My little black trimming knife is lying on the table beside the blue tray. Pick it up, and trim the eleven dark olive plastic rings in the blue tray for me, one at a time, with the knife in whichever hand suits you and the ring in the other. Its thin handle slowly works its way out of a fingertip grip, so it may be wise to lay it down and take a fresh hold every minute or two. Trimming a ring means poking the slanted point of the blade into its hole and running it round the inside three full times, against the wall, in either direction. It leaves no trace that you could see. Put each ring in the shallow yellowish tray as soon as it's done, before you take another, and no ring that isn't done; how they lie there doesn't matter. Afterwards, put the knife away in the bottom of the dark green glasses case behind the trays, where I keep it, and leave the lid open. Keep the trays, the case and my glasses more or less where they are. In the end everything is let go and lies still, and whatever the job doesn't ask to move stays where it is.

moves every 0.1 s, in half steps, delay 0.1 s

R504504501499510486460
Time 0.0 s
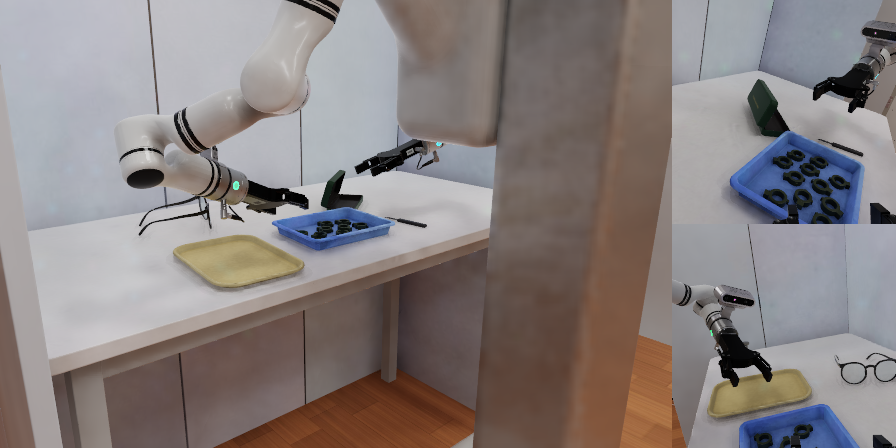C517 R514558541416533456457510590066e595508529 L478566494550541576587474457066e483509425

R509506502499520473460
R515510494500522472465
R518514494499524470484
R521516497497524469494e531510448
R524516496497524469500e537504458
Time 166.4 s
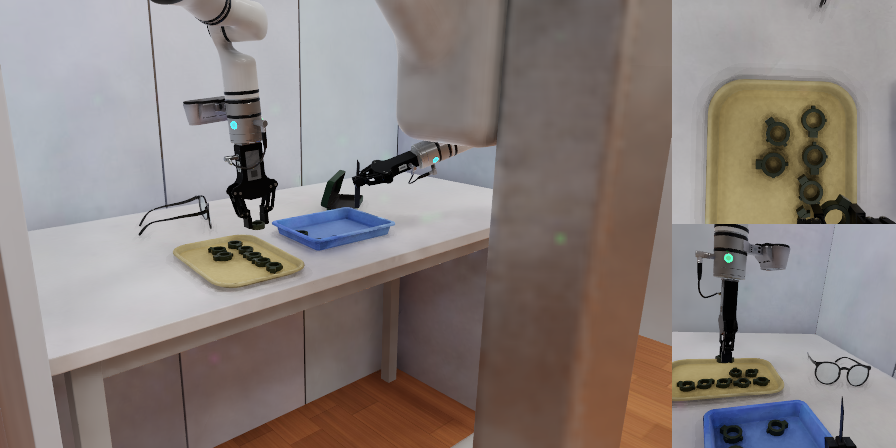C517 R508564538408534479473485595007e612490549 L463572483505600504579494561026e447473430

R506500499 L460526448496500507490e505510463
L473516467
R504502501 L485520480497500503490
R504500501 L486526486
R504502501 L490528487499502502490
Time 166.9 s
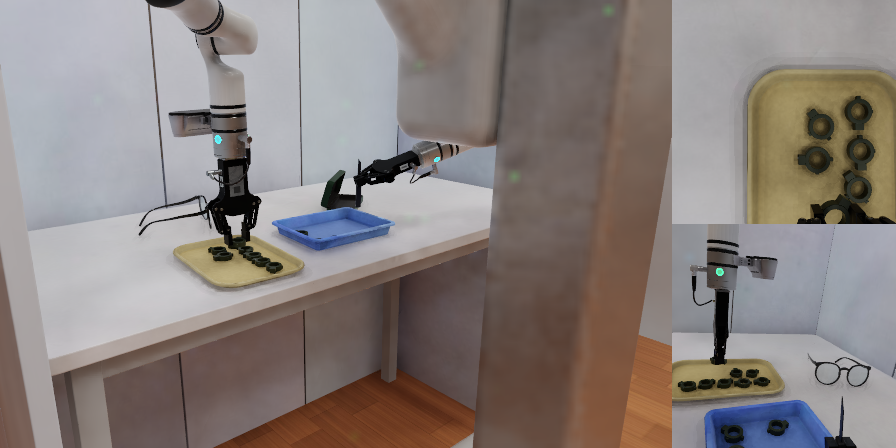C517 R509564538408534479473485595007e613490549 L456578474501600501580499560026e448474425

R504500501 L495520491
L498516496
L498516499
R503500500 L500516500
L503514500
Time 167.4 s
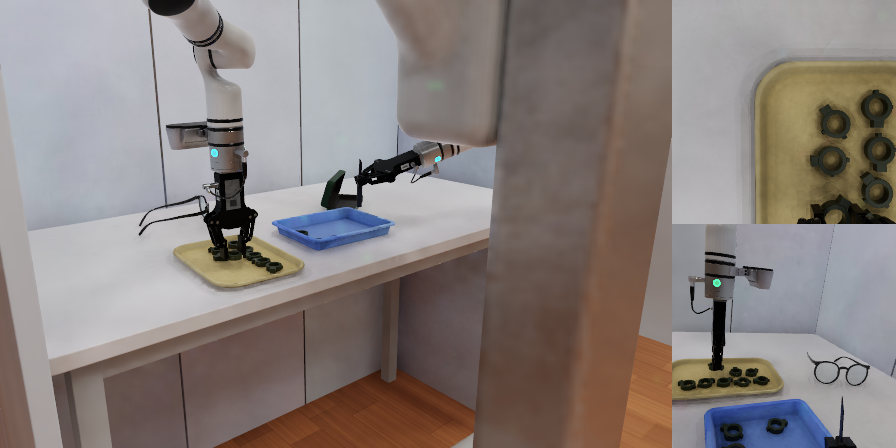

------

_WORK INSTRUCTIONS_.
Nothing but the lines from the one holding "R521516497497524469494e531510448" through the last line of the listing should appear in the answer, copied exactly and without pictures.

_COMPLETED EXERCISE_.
R521516497497524469494e531510448
R524516496497524469500e537504458
Time 166.4 s
C517 R508564538408534479473485595007e612490549 L463572483505600504579494561026e447473430

R506500499 L460526448496500507490e505510463
L473516467
R504502501 L485520480497500503490
R504500501 L486526486
R504502501 L490528487499502502490
Time 166.9 s
C517 R509564538408534479473485595007e613490549 L456578474501600501580499560026e448474425

R504500501 L495520491
L498516496
L498516499
R503500500 L500516500
L503514500
Time 167.4 s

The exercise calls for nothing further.